Phil D. (Republican) Grave
...but just where is the outrage?
by Alan Bisbort
August 19, 2001 (APJP) -- Bad boy mayors of Waterbury, Connecticut are nothing new.
The last three mayors of the state's fifth largest city have ended up in a courtroom, and two of the three (both Republicans) have ended up in jail.
But the latest batch of nastiness facing current bad boy mayor Philip A. Giordano, a 38-year-old rising Republican star, stands out in a way that can only be done justice by the Marquis de Sade.
Besides the obligatory federal and state corruption and kickbacks involving city contracts, possible ties to the Mob and dubious sources of campaign cash funnelled to his ill-fated bid to unseat Joe Lieberman last year, Mayor Giordano is facing charges that he used an interstate facility (the Internet) to entice a child, or children, under age 16 to engage in sex. The children in question are girl cousins, aged 9 and 10. He is also said to have fathered a 7 year-old boy by the mother of one of these children, meaning he may have been having sex with his son's sister. Also, the teenaged daughter of the mother of these two young girls has said she was paid money by Giordano to watch him have sex with her mother -- in his City Hall office!
| New York Daily News picks up the Giordano story... click here! |
Other things make this case noteworthy, not the least of these being the fact that Waterbury is the hometown of two-term Republican governor John Rowland, a family friend of George W. Bush. Rowland has been exceptionally generous in awarding state money to his beleaguered hometown. Rowland's only blemish as a governor, in fact, was a scandal involving state money. Paul Sylvester, a close friend of Rowland's and the State Treasurer, was caught taking bribes while investing the state's pension funds last year. Sylvester and several Republican cronies are now warming prison cots. Rowland survived that scandal, but this Giordano mess threatens to blow up in his face, as some of the money being illegally kicked around Waterbury may have originated out of his office. Even if his hands are clean, this has the appearance of sleaze.
But it gets even more interesting.
Had the legitimate results of the last election been allowed to stand -- President Gore and Vice President Lieberman leading the nation into the forefront of world affairs, instead of turning us into a rogue nation -- the U.S. Senate vacancy engendered by Lieberman's absence would have been filled by a John Rowland apointee. There was, therefore, an outside chance that Philip A. Giordano, possible Mob ties and all, could have been appointed to the U.S. Senate.
All that aside, Giordano's popularity has long been inexplicable to those outside of Waterbury. His entire tenure in office has been one scandal after another: - found with a young female coworker in an out of town parking lot - personal car repossessed - failure to pay back his student loans - a public school system exposed for the patronage-laden trough it is - and, finally, his city so bankrupt and clueless the state had to take it over.
Yet, in the midst of all this chaos, the state Republican Party gave Giordano their green light to run against the widely loved junior senator, Joe Lieberman.

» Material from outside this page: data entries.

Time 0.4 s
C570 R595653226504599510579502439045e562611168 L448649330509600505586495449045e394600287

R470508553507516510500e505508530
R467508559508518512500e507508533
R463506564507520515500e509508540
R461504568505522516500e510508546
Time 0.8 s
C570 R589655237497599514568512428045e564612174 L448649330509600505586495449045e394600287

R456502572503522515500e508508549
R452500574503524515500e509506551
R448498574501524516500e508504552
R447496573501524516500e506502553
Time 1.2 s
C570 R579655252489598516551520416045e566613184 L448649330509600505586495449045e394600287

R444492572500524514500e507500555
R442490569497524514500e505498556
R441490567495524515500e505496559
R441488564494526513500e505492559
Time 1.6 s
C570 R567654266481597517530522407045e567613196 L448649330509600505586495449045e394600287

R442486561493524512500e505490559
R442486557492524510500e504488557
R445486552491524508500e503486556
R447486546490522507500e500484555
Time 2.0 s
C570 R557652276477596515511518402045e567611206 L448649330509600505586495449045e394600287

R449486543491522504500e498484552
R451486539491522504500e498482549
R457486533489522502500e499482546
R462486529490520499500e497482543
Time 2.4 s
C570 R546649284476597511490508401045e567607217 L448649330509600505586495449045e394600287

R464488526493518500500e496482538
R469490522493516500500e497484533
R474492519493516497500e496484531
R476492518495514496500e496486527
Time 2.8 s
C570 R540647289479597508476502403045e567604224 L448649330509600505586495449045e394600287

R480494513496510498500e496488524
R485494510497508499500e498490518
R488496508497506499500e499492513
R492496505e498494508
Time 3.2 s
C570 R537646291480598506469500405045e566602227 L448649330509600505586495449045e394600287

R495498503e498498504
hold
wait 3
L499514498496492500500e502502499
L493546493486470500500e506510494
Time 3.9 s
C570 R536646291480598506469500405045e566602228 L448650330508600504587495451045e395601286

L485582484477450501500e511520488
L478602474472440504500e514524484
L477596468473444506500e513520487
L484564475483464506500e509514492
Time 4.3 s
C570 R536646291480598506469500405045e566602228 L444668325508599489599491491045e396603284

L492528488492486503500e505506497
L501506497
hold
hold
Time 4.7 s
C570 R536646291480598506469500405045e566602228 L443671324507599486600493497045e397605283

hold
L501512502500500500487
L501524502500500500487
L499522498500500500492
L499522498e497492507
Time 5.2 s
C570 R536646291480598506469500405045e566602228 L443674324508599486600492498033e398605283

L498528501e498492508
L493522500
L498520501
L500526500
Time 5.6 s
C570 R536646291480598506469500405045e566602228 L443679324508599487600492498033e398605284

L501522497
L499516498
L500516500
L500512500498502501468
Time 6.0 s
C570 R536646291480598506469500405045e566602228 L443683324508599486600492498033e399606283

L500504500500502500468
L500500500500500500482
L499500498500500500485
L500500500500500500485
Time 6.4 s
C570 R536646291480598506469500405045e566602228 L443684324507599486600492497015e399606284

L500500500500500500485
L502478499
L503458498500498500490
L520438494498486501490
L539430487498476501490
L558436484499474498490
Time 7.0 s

During his insane attempt to unseat Lieberman, Giordano resorted to a time-honored Republican tradition: toss garbage at the opponent, then take the high moral ground and hope the media, as usual, lets it slide. One of Giordano's charges, in hindsight, now seems to have come back to bite him in the ass: right out of the starting gate, Giordano went straight for the gutter, implying that Joe Lieberman supported legislation that made it easier for pedophiles to prey on the community. At the time, this charge was so outragious that it instantly made Giordano, and the state Republican Party, a laughingstock. But now, with Giordano facing charges that he is a sexual predator and possibly a child molester, his campaign sleaze suddenly looms like a classic case of "projection."
While this is a sad and sick episode for the state of Connecticut and the city of Waterbury, this story is potentially more explosive than the media gangbang of Rep. Gary Condit. This story involves a rising Republican star who may have had sex with 8 and a 10-year-old girls.
Why has this story, then, stopped at the Connecticut border and not made it into a national forum? Put it another way: to borrow a phrase from William Bennett, the Republican arbiter of our nation's family values, "Where is the outrage?"